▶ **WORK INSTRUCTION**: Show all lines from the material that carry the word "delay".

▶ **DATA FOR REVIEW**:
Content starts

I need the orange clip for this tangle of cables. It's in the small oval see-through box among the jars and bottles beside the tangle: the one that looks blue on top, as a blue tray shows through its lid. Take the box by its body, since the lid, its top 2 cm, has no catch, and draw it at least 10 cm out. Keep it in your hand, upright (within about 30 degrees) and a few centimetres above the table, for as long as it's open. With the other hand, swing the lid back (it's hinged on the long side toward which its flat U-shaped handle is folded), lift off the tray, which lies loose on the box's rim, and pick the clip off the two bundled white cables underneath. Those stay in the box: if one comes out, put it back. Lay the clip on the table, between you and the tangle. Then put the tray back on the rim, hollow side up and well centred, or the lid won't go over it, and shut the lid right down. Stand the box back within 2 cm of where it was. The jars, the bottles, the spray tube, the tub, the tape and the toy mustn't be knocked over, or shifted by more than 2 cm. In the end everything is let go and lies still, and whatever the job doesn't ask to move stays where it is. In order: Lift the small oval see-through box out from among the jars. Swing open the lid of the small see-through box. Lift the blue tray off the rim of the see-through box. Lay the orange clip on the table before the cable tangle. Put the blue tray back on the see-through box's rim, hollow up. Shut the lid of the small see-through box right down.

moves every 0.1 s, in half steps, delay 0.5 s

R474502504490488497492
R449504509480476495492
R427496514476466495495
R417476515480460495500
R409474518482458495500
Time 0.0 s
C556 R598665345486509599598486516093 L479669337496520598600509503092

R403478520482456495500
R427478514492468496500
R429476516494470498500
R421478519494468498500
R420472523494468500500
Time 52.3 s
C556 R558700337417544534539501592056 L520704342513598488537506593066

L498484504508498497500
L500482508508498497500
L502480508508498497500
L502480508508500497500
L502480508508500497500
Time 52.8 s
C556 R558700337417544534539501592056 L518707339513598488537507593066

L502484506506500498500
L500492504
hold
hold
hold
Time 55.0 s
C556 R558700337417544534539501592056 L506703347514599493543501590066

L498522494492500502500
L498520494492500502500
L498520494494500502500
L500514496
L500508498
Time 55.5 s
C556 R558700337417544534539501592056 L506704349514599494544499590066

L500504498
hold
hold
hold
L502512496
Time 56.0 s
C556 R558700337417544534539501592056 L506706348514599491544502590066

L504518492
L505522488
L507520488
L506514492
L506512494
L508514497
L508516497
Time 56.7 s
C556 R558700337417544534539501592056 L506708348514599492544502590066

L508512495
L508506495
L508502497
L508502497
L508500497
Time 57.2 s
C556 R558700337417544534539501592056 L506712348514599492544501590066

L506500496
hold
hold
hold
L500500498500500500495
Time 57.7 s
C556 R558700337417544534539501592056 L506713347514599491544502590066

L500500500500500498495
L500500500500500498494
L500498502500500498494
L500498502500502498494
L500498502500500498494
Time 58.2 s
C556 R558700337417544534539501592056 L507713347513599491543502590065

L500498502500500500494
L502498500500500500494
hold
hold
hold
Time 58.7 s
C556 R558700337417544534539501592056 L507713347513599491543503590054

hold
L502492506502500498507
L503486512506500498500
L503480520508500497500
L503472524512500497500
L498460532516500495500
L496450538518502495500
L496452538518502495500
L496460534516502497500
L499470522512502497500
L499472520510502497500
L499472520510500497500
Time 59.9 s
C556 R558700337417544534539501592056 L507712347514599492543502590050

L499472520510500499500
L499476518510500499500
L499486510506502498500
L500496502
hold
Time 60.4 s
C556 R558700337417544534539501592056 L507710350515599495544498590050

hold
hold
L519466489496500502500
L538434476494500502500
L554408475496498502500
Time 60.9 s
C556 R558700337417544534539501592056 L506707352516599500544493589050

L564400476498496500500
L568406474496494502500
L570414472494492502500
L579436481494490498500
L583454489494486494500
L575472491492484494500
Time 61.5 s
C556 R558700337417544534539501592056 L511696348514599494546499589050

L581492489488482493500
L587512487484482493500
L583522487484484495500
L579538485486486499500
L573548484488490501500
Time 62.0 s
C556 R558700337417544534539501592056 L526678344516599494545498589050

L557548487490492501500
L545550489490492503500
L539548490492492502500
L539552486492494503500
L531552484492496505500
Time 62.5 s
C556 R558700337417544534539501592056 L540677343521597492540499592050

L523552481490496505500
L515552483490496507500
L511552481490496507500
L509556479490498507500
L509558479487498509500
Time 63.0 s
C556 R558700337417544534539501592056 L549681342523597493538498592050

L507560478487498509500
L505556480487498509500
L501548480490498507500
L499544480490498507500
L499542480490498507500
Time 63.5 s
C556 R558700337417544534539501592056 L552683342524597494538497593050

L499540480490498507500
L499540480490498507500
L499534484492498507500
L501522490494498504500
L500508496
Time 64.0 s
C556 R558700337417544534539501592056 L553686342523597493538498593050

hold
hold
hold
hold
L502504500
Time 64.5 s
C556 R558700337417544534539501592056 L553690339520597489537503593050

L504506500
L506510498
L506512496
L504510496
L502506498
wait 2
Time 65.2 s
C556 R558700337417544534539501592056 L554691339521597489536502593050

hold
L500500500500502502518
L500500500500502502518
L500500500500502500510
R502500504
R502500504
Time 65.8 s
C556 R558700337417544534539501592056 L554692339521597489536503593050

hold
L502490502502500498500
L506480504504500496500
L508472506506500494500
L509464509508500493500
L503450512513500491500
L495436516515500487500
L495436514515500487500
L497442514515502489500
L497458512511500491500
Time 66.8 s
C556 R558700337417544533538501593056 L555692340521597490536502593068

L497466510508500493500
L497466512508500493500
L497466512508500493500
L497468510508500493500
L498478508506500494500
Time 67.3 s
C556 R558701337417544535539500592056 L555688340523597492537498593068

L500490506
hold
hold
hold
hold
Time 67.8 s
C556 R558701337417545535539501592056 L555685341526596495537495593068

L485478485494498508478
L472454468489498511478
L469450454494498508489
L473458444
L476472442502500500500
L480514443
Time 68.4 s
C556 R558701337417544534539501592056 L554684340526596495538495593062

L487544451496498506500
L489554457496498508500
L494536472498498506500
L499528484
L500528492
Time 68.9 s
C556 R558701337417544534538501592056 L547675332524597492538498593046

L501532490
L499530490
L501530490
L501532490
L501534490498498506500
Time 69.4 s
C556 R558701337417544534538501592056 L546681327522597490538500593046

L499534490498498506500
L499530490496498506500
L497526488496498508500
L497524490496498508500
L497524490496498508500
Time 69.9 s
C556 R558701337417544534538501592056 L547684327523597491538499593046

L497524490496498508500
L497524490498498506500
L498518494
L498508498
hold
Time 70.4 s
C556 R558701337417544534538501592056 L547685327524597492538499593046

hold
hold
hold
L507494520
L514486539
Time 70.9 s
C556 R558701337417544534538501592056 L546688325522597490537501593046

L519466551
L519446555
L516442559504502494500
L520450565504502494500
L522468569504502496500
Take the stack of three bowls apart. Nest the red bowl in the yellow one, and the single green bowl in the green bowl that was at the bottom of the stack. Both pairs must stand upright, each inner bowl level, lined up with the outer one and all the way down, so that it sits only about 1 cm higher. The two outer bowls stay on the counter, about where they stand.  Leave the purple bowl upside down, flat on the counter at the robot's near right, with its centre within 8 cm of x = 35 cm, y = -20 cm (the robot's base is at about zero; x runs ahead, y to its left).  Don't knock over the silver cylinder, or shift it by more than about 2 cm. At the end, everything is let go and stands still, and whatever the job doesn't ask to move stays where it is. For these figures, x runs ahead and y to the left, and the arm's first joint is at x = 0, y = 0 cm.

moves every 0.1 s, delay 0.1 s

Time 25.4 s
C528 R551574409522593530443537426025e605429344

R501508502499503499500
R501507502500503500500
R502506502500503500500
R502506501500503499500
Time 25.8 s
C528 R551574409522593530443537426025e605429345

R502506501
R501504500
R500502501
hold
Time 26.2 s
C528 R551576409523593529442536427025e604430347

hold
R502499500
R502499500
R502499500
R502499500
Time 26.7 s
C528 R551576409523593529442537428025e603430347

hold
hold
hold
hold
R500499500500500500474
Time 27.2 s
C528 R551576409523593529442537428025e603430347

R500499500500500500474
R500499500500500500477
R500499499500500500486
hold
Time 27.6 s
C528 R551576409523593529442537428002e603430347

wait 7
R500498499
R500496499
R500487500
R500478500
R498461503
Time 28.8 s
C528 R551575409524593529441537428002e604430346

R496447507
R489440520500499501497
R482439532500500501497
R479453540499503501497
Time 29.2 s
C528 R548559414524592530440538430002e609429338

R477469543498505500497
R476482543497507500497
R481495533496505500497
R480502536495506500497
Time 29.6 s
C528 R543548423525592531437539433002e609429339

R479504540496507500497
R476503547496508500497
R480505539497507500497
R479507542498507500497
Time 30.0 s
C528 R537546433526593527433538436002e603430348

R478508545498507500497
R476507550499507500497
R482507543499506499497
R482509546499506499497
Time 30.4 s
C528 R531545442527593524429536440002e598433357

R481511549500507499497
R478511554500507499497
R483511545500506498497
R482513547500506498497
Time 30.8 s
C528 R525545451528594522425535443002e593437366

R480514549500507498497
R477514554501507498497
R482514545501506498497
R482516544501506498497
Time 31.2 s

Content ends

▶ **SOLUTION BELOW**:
moves every 0.1 s, in half steps, delay 0.5 s
moves every 0.1 s, delay 0.1 s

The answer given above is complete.